В искусстве необычайно важна и насущна уместность высказывания, точечное попадание в конкретный контекст. Предельная уместность, актуальность и точность художественного жеста, безотказно сработавшие однажды, обретают непостижимую способность срабатывать и в других культурно-исторических контекстах. Поэтому мы будем снова и снова перечитывать “Онегина”, “Капитанскую дочку”, “Анну Каренину”, “Трех сестер”. Поэтому мы всегда будем петь песни военных лет, каким бы конъюнктурным натискам ни подвергались вновь и вновь война и победа.

Инерция этой внезапно и мощно прорвавшейся свободы тянулась еще и в первые послевоенные годы, но стала все больше и больше противоречить и мешать трескучей “победной” риторике. Этой болотной ряской, впрочем, духовная жизнь общества стала все заметнее и заметнее зарастать уже к концу войны, когда “великое руководство” перестало ходить под себя от страха, слегка поуспокоилось и начало вновь – сначала робко, а потом все уверенней – напоминать людям о том, кто в доме хозяин и кто для нас с вами выиграл эту страшную и великую битву.

Но намек поняли не все. Сразу после войны Исаковский и Блантер сочинили свой шедевр “Враги сожгли родную хату” – трагическую и бесконечно человечную балладу о вернувшемся с фронта солдате. Это была беспощадная инверсия всей предшествующей военно-песенной лирики. Он воевал. Она ждала. Он вернулся. А ее нет в живых. “Куда теперь идти солдату, кому нести печаль свою?”

Вот вам и “жди меня”. Вот вам и любовь. И верность. И надежда. “Хмелел солдат, слеза катилась, слеза несбывшихся надежд…”

Песню запретили, кажется, почти сразу же, после первого или второго исполнения. Да разве ж такое запретишь!

Откуда мы все вышли

Странный был такой предмет у нас в девятом классе. Назывался “машиноведение”. Это потому, что в школах тогда насаждалось “политехническое образование”. Через пару лет эта фигня как-то сама собой отсохла, но тогда, в годы развитого волюнтаризма, цвела она пышным цветом. Вот и машиноведение поэтому. Из всего курса я запомнил всего лишь два слова, хотя и, говорят, очень важных, – “допуск” и “посадка”. Только не спрашивайте, что это такое, не срамите меня.

На этих уроках, проводимых два раза в неделю, мы занимались чем угодно, но только не поиском различий между допуском и посадкой. А уж такие дикие слова, как, например, “станина”, и вовсе пролетали со свистом мимо еще не увядших юных ушей.

Учитель был довольно незлобивый, но нервный – иногда багровел и начинал страшно орать. Его все равно не боялись.

И имя-отчество было у него какое-то мультикультурное – что-то вроде Ивана Моисеевича. Кажется, именно так его и звали.
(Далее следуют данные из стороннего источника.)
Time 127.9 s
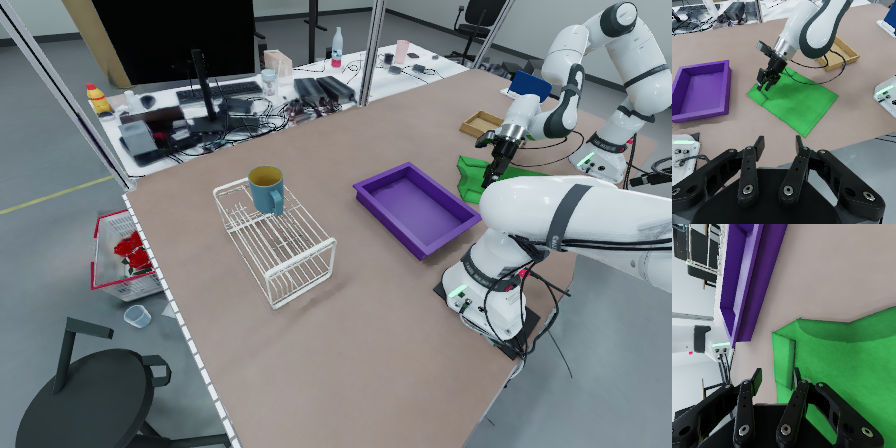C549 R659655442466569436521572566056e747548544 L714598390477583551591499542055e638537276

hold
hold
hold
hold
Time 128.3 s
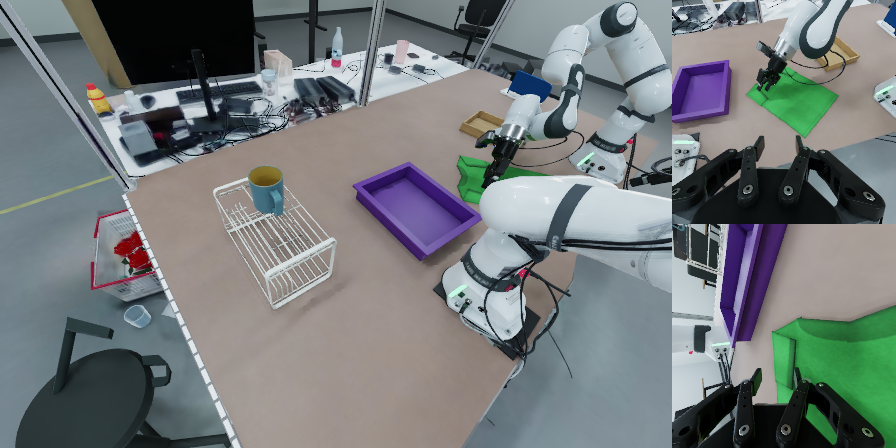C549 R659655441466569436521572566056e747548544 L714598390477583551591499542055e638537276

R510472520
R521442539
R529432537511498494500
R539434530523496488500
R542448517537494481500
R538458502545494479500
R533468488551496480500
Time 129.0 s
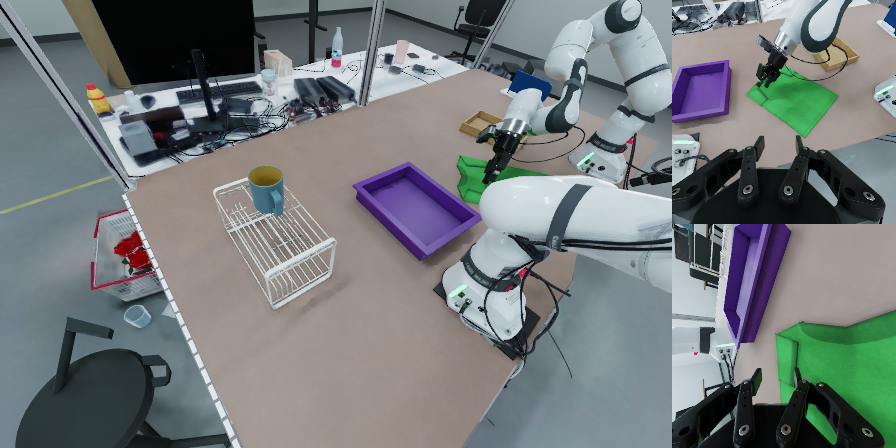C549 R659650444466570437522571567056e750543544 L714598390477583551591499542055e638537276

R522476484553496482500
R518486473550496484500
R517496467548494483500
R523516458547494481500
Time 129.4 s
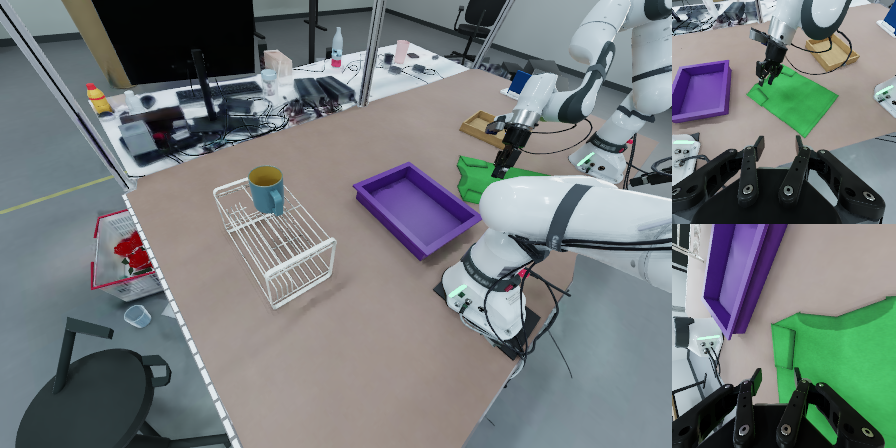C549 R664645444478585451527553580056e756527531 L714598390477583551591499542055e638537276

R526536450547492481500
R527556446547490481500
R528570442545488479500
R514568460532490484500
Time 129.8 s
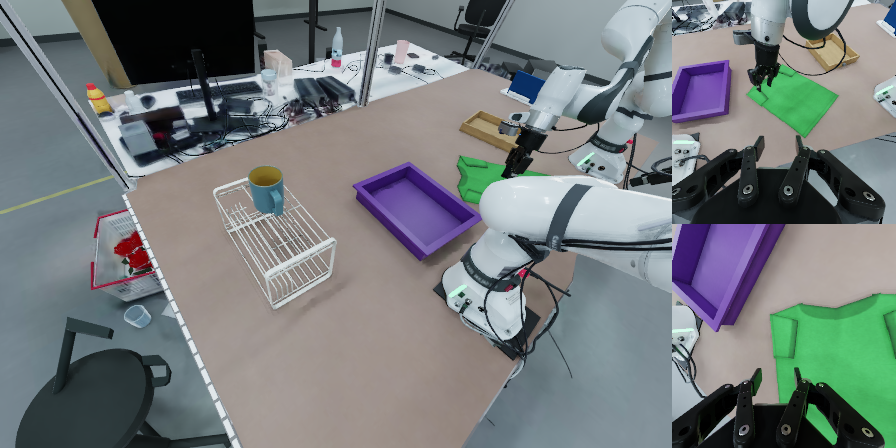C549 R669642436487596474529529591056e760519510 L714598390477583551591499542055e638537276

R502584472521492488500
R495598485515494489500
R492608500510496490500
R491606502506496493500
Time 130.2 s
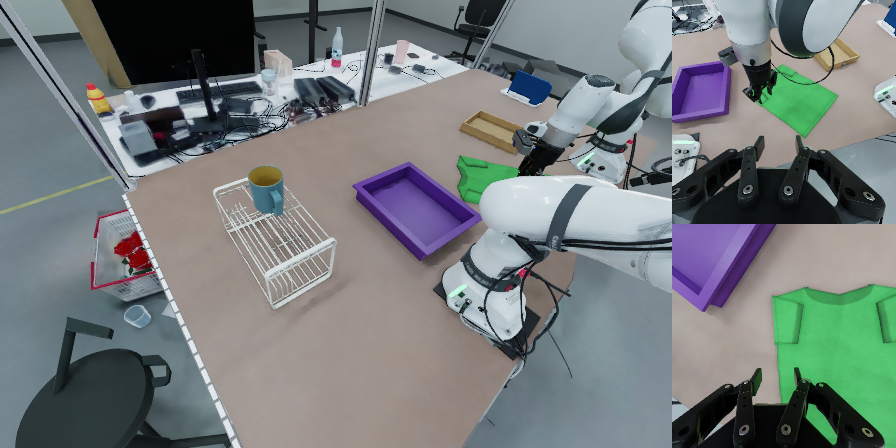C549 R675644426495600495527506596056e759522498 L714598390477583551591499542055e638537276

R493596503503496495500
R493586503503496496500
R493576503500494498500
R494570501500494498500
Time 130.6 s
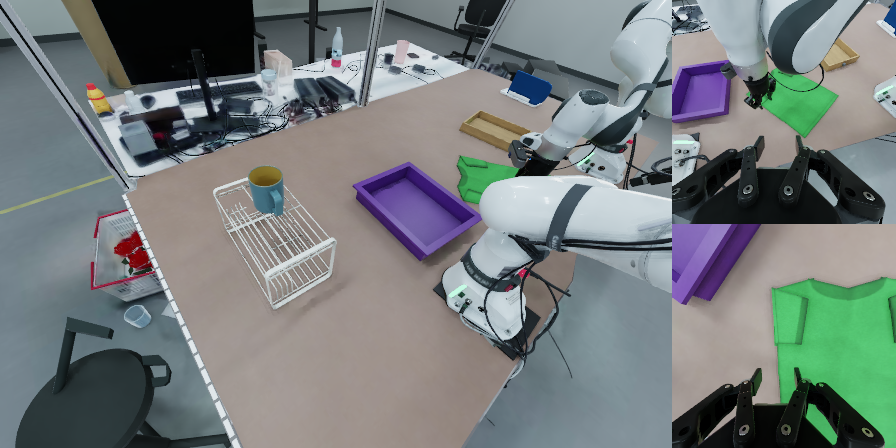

И выглядел он, изъясняясь в сегодняшних категориях, довольно фриковато: треснутые очки, перекрученный, всегда один и тот же, галстук, выползающие из-под брюк голубые кальсоны, неубедительно крашенные волосы.

И говорил он довольно смешно. Нас, например, приводило в исступленное состояние слово “отверствие”. А еще он говорил “шешнадцать миллиметров”.

В общем, легко догадаться, что над ним издевались, или, как это называлось тогда на нашем поганом подростковом языке, “доводили”. Доводили его со всей доступной нам изобретательностью. Старались, например, с самым невинным видом задать такой вопрос “по теме”, чтобы в ответе непременно прозвучало “шешнадцать”. Были у нас даже признанные специалисты в этой малопочтенной области.

На его уроках в полный голос разговаривали, пулялись жеваными промокашками, пускали под потолок бумажные самолетики, вальяжно фланировали по классу. Когда он вдруг осознавал, что за шумом и гвалтом он и сам не может расслышать ни единого своего слова про допуски и посадки, он хлопал журналом об стол и вопил срывающимся голосом: “Мы будем заниматься или мы будем дурочку валять?” – “Дурочку валять!” – пубертатными петухами отзывалась мужская часть класса, заливаясь безмятежным допризывным гоготом.